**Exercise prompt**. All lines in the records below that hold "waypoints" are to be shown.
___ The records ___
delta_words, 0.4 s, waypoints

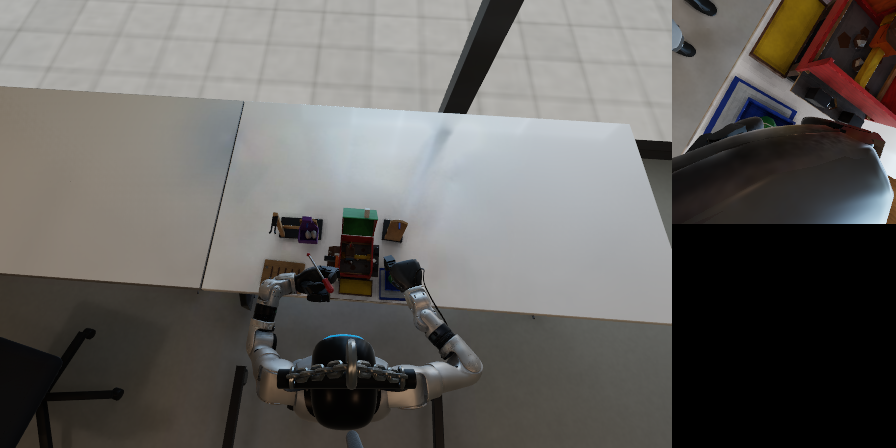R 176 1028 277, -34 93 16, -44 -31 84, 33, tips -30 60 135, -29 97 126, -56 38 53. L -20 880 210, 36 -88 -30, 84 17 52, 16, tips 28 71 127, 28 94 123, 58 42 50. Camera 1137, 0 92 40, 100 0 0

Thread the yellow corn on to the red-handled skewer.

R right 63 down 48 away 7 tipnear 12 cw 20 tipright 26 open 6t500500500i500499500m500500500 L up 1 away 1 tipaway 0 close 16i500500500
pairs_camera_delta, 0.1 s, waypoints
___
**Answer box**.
delta_words, 0.4 s, waypoints
pairs_camera_delta, 0.1 s, waypoints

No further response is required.